Before Alameda developed its Park Street and Webster Street commercial districts, Alameda inhabitants frequented the more-bustling downtown Oakland businesses, such as H.C. Capwell or Kahn’s department store, or traveled to San Francisco, according to Alameda transportation historian Woodruff Minor.
Now, nearby parts of Oakland, such as downtown and Chinatown, lack Main Street business districts with “cute little restaurants” and locally owned merchants, to use Fisher’s words.
The more shoppers the better, Dean says, “but we need better traffic control and better parking. People are feeding meters that people aren’t even supposed to be parking at anymore.” Five years ago, she adds, Park Street drivers found more parking, drove slower and followed the rules on left turns. She believes police enforced rules more stringently before Covid, which created “aggression” in the streets.
The issue generates heavy traffic, too, on the post-your-own-news website NextDoor.com. In early December, for example, one East Alameda dweller wrote, “I used to live in Oakland and am not a hater at all, but things are out of control there. Alameda’s improved bike lanes and greater bikeability is a good thing.”
That comment answered another that said, “I’ll be more impressed when Alameda starts getting serious about speeding [and] light-running, etc.”
Andy Murdock, a 43-year-old communications director and veteran commuter who lives in Alameda, says the Posey and Webster tubes are “utterly unpredictable,” while the pedestrian-friendly improvements on the Oakland side of the Park Street Bridge “seem to make it slower for cars.”

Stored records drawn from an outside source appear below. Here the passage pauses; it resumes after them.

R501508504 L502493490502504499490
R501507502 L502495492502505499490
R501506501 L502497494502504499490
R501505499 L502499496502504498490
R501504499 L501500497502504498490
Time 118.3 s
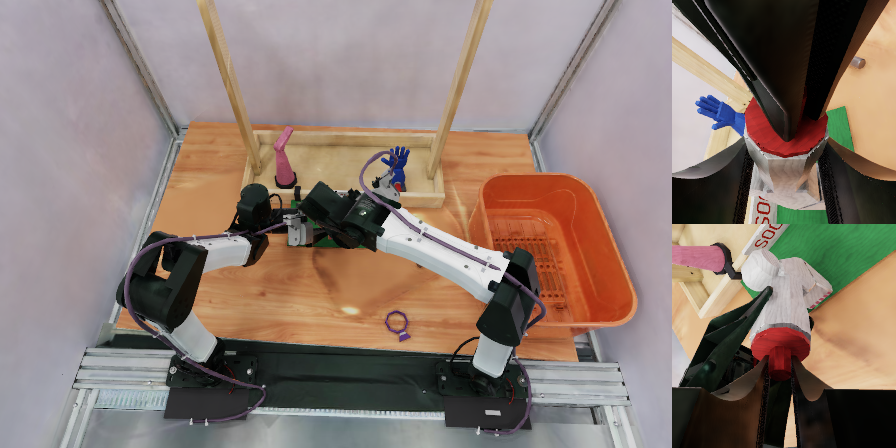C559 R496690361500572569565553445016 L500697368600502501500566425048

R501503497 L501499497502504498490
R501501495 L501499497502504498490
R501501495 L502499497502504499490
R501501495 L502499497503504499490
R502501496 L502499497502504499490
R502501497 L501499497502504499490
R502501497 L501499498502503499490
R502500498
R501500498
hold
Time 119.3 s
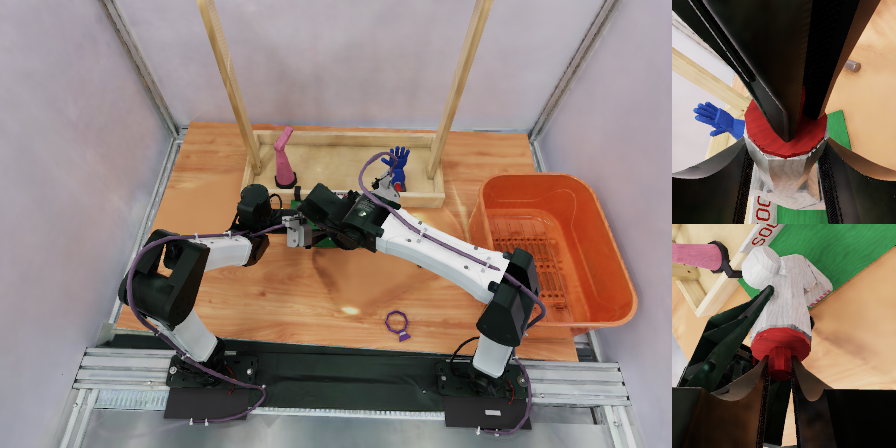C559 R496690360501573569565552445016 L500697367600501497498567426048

Alameda police data shows that 64.7% of total arrests were made against city residents in 2015, whereas just half were made against residents in 2019. The total declined from 1,812 to 1,084 over that period, the most recent one provided by police. The city’s official media liaison did not answer a request to explain the numbers, and a traffic official declined to comment on the shifts in traffic observed by city dwellers.
City documents show that transportation planners are eyeing lane redesigns on Central Avenue, a major cross-island thoroughfare, that would add turn lanes, bike lanes, roundabouts, curb extensions, new crosswalks and pedestrian-refuge islands. The city is still building out its Cross Alameda Trail, a four-mile cycling and walking corridor that connects West Alameda to the Eastside’s Miller-Sweeney [Fruitvale] Bridge toward Oakland. The city spokesperson says Alameda is contemplating a bicycle-pedestrian bridge into Oakland, with any construction some eight-to-10 years off.
City leaders hope to reduce single-driver commutes by following up a 2009 study on comfortable ways to walk, bike and take public transit.
But the cars keep coming. A deficiency plan to mitigate traffic near the 215-acre Catellus Mixed Use Development that includes the ever-popular Alameda Landing mall near the two tubes indicates that as many as 1,000 more cars would come and go from Oakland. It suggests that “improvements” on the Oakland side could accommodate that traffic.
Ernest Dickinson, a 56-year-old Alameda native now living in Oakland, advocates building another motor-vehicle bridge. New housing slated for West Alameda will create more drivers, he said, and the existing tubes get so snarled during morning commutes that he’s had to leave early for work at Best Buy in Emeryville to avoid a 30-minute wait during his ideal time slot. “Pre-pandemic, the tube would be clogged with cars, and I think we need another bridge both to relieve traffic and as an alternative to getting off the island during a natural disaster or another crisis,” he says. “I think we really need to think about the infrastructure before we build all these houses.”
Roberts, a regular cyclist who was drawn to Alameda for its roadside bike lanes, gets ever-more-peeved as speeders challenge her two-wheeled rides. “I’m terrible,” she concedes. “I’ll throw a rock, so it bounces under the cage of their car.”